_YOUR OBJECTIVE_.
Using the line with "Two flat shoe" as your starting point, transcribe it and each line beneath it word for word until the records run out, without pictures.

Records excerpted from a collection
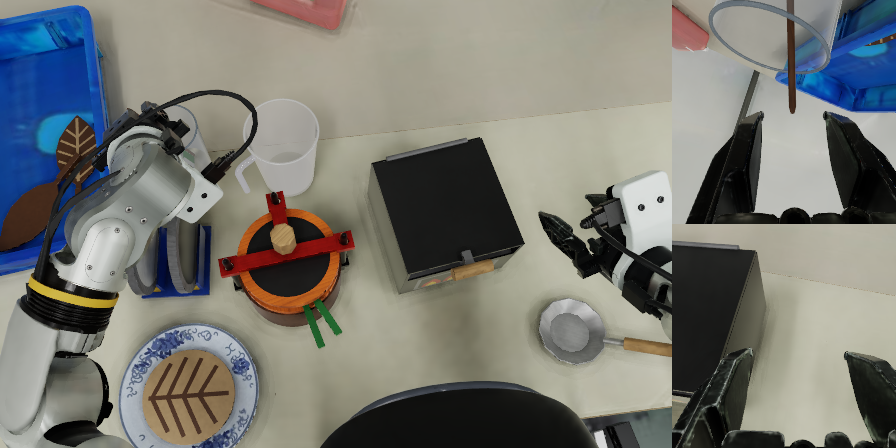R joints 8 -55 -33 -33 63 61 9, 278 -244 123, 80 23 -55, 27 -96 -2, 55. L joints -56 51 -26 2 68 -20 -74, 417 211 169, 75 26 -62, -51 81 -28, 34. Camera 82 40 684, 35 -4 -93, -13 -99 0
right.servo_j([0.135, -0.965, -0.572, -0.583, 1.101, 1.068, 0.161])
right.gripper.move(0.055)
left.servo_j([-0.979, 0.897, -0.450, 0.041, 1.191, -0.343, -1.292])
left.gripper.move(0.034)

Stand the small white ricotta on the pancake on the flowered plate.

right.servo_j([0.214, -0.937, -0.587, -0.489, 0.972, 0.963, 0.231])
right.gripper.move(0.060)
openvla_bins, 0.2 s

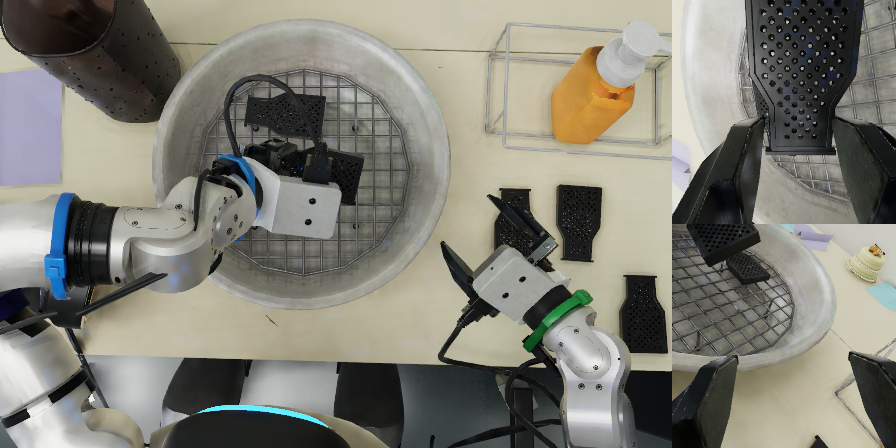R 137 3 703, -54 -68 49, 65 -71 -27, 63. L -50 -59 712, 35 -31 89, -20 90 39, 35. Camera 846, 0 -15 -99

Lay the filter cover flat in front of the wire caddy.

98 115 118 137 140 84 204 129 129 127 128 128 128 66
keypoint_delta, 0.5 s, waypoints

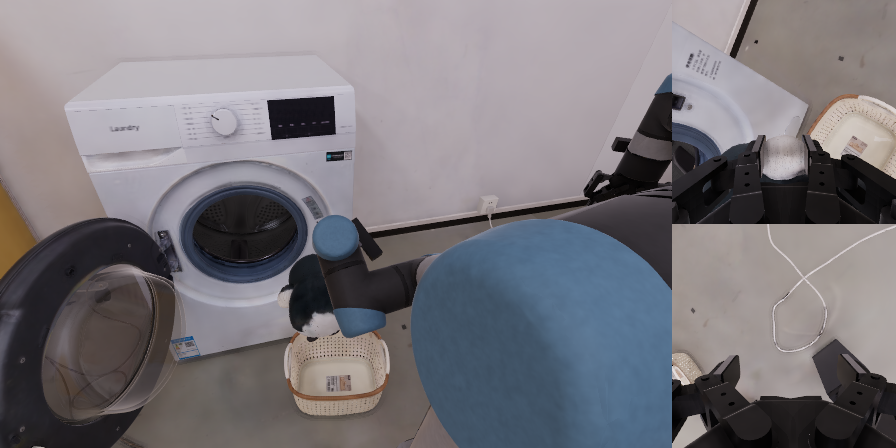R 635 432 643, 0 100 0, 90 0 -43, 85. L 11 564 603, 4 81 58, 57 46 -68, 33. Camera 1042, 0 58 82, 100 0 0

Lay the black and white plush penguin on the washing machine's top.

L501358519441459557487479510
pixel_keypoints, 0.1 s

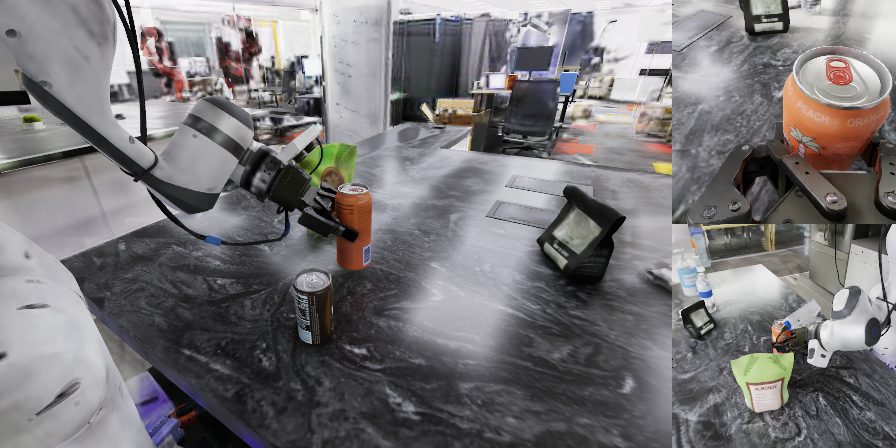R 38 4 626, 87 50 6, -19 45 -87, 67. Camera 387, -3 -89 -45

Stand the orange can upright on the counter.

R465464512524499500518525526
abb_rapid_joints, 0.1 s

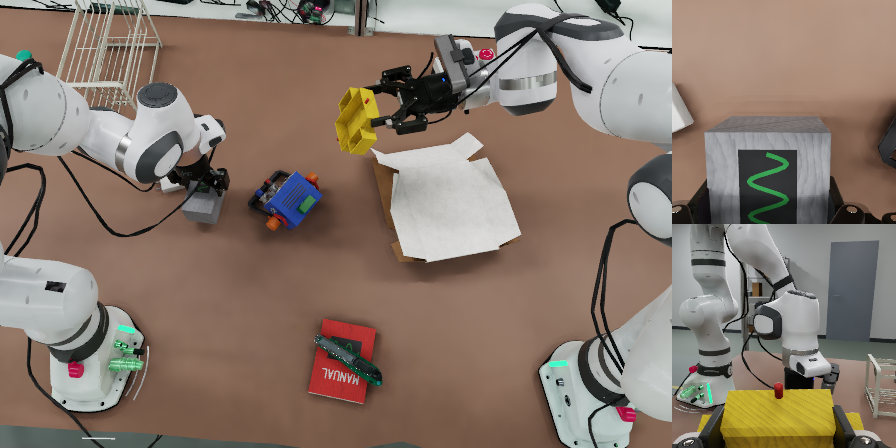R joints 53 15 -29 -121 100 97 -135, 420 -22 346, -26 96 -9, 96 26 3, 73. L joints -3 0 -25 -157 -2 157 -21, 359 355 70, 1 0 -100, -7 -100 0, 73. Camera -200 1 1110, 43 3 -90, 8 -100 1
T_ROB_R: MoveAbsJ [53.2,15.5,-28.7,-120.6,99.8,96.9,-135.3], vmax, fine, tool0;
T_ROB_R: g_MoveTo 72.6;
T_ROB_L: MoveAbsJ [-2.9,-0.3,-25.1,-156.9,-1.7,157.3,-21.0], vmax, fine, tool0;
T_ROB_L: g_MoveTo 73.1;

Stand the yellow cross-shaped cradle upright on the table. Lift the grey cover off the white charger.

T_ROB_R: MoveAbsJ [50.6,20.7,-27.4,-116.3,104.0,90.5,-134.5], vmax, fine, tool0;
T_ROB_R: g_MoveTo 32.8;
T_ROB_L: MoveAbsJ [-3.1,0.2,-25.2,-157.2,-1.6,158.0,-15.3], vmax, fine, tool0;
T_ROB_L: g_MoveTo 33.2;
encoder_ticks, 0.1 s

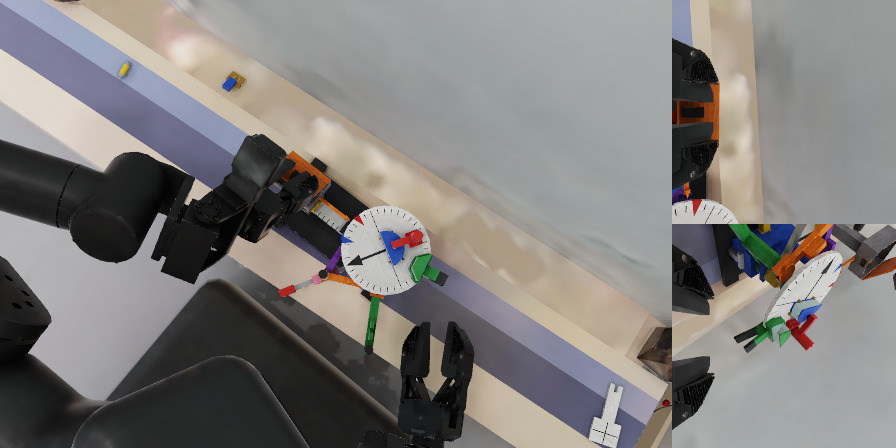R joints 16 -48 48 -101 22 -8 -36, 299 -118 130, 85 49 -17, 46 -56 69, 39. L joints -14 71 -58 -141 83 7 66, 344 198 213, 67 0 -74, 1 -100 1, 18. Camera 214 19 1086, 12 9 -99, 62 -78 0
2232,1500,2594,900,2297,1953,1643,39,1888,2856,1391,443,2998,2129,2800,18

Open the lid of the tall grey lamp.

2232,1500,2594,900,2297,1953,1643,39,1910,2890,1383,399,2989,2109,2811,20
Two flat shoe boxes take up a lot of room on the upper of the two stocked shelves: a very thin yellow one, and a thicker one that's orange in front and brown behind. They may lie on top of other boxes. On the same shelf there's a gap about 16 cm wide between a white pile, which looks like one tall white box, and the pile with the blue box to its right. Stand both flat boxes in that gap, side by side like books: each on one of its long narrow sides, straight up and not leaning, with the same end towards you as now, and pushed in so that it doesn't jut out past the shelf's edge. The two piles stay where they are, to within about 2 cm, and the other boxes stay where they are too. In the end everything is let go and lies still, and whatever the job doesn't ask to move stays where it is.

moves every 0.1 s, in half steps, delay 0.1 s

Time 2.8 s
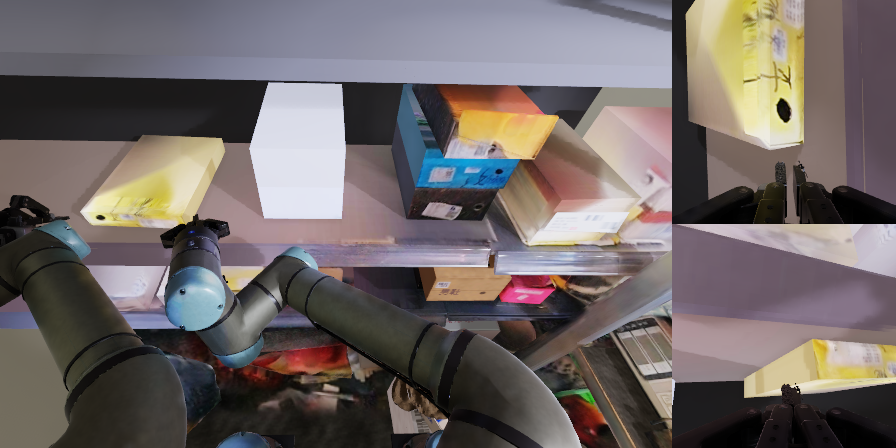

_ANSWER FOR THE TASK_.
Two flat shoe boxes take up a lot of room on the upper of the two stocked shelves: a very thin yellow one, and a thicker one that's orange in front and brown behind. They may lie on top of other boxes. On the same shelf there's a gap about 16 cm wide between a white pile, which looks like one tall white box, and the pile with the blue box to its right. Stand both flat boxes in that gap, side by side like books: each on one of its long narrow sides, straight up and not leaning, with the same end towards you as now, and pushed in so that it doesn't jut out past the shelf's edge. The two piles stay where they are, to within about 2 cm, and the other boxes stay where they are too. In the end everything is let go and lies still, and whatever the job doesn't ask to move stays where it is.

moves every 0.1 s, in half steps, delay 0.1 s

Time 2.8 s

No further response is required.